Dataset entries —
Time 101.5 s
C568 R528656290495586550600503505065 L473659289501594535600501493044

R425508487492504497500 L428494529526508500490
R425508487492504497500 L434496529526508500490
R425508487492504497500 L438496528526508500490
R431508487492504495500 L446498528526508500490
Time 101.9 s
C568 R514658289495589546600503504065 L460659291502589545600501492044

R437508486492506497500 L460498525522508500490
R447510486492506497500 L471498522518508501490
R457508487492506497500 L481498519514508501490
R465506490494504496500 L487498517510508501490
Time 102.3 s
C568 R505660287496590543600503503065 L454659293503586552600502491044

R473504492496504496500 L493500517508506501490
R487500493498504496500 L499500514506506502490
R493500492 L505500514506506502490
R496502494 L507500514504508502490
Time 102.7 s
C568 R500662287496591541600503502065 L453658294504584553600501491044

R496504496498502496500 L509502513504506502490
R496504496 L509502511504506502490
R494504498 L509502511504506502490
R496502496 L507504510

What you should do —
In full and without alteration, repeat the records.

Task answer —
Time 101.5 s
C568 R528656290495586550600503505065 L473659289501594535600501493044

R425508487492504497500 L428494529526508500490
R425508487492504497500 L434496529526508500490
R425508487492504497500 L438496528526508500490
R431508487492504495500 L446498528526508500490
Time 101.9 s
C568 R514658289495589546600503504065 L460659291502589545600501492044

R437508486492506497500 L460498525522508500490
R447510486492506497500 L471498522518508501490
R457508487492506497500 L481498519514508501490
R465506490494504496500 L487498517510508501490
Time 102.3 s
C568 R505660287496590543600503503065 L454659293503586552600502491044

R473504492496504496500 L493500517508506501490
R487500493498504496500 L499500514506506502490
R493500492 L505500514506506502490
R496502494 L507500514504508502490
Time 102.7 s
C568 R500662287496591541600503502065 L453658294504584553600501491044

R496504496498502496500 L509502513504506502490
R496504496 L509502511504506502490
R494504498 L509502511504506502490
R496502496 L507504510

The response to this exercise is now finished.